FBI Ten Most Wanted Fugitive
- Charges: Second Degree Murder, and Armed Criminal Action
- Alias: Rasheda Smith, Rasheda Washington

Description
- Born: Shauntay L. Henderson October 18, 1982 (age 43) Kansas City, Missouri

Status
- Penalty: 17 years
- Added: March 31, 2007
- Caught: March 31, 2007
- Number: 486
- Captured

= Shauntay Henderson =

American murderer and prisoner (born 1982)

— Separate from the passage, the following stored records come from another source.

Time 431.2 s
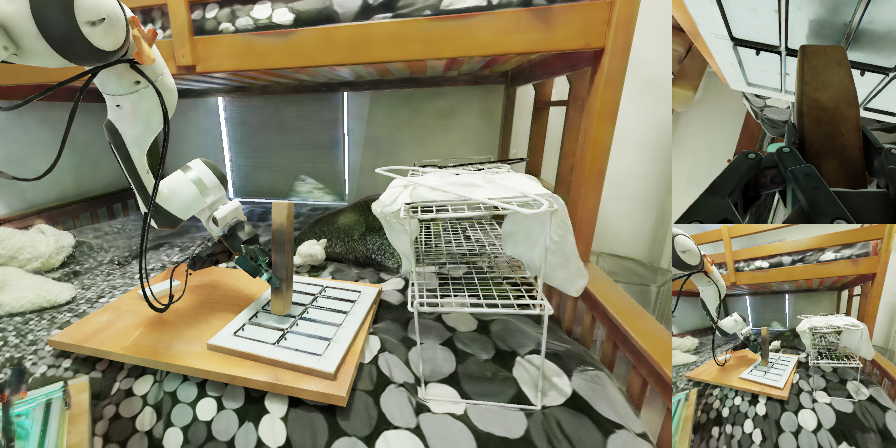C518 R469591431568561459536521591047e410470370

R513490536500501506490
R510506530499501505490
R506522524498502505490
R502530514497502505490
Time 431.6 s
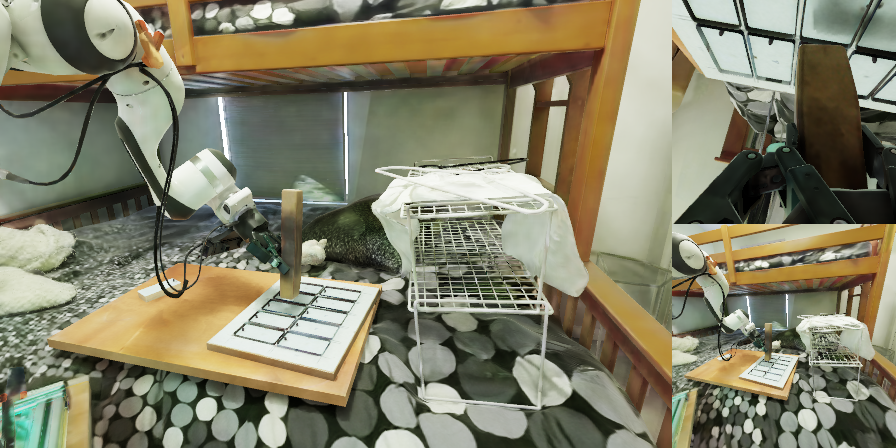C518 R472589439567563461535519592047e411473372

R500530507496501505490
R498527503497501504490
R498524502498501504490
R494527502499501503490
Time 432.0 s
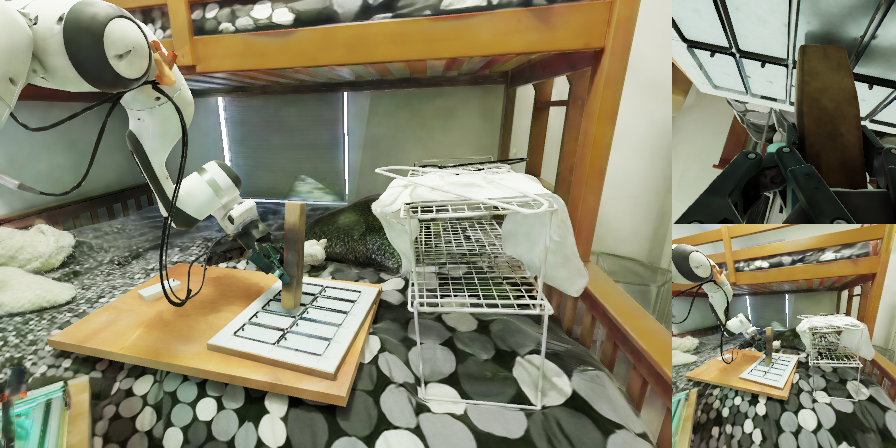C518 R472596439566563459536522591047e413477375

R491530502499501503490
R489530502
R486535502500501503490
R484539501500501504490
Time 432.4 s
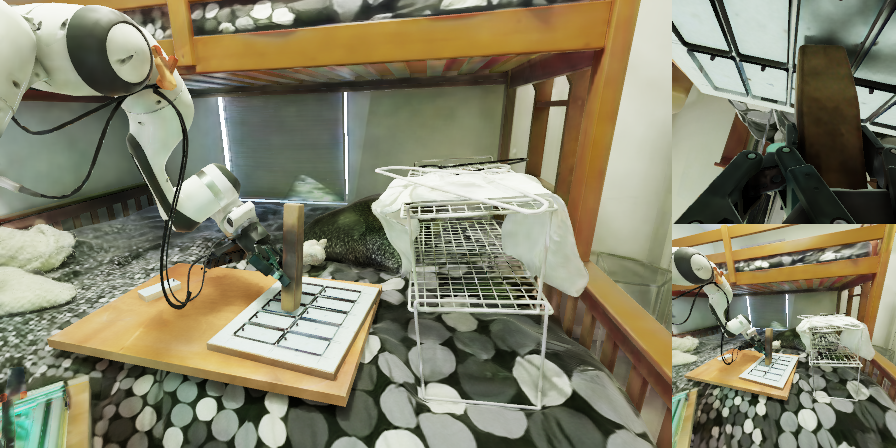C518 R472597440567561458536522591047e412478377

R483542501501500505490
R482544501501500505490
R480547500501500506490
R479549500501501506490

Shauntay L. Henderson (born October 18, 1982) is an American felon. She was a fugitive wanted for murder for several months until she was apprehended by the FBI on March 31, 2007, after being on the FBI's Ten Most Wanted Fugitives list for less than 24 hours. A reward of $100,000 for information leading to her arrest was offered. She had a bench trial and the judge gave her parole with a 10-year suspended sentence, due to her being her own main witness in her trial and claiming self-defense. Five months later, while out on parole, she was pulled over and caught with narcotics and an illegal firearm, leading to a 17-year sentence with a release date in 2027.

==Biography==
Henderson grew up in the Charlie Parker Square public housing project in Kansas City, Missouri.

==Criminal history==
Police have suspected Henderson was involved in as many as five other murders and a number of other shootings. However, no other charges have been filed.

===Manslaughter===
On September 2, 2006, Henderson shot and killed DeAndre Parker at a gas station in Kansas City, Missouri. Henderson claimed Parker was trying to run her over with his truck. A judge acquitted Henderson of murder charges but found her guilty of the lesser charge of voluntary manslaughter and armed criminal action.

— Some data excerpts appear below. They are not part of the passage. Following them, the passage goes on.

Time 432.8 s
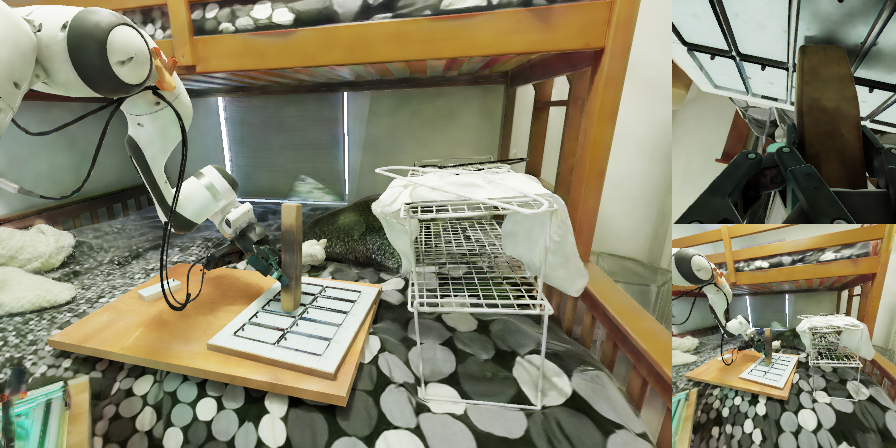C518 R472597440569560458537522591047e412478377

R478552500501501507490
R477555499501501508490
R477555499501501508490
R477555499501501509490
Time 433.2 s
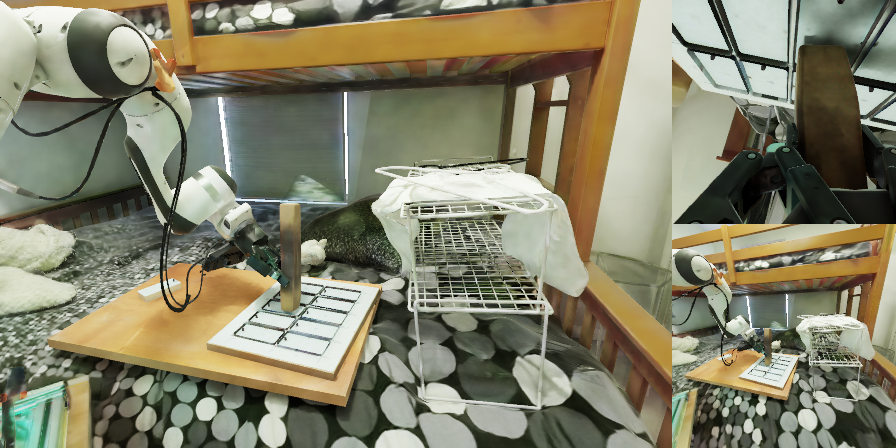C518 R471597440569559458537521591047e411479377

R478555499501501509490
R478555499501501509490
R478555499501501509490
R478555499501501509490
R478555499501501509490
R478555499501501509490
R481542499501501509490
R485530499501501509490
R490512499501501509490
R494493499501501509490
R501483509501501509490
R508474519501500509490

The Kansas City Police Department claimed that Henderson was a leader of the violent 12 Street gang who associated with gangs from 24th Street through 27th, 51st, and 57th Street. Their alliance was titled "512", "5 ace 2", or "5 ace deuce". However, the claims of the police were never substantiated. At trial, Henderson denied any involvement with gangs.

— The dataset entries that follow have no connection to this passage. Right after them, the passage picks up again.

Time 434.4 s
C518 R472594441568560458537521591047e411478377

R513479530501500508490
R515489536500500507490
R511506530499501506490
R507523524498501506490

In May 2012, Henderson was sentenced to serve 10 years in prison for the 2006 manslaughter conviction for which she had previously been sentenced to probation. This sentence of 10 years will run consecutively to her seven-year federal sentence for the charge of being a felon in possession of a weapon so she will spend a total of 17 years in prison.

===Felon in possession of a firearm===
On October 27, 2011, Henderson pleaded guilty to felonious possession of a firearm. In April 2012, Henderson was sentenced to seven years in federal prison without parole. She was assigned BOP #05164-748 and served her sentence at the Federal Correctional Institution, Waseca.

After her release from federal prison, Henderson was sent to the Women's Eastern Reception, Diagnostic and Correctional Center in Vandalia, Missouri.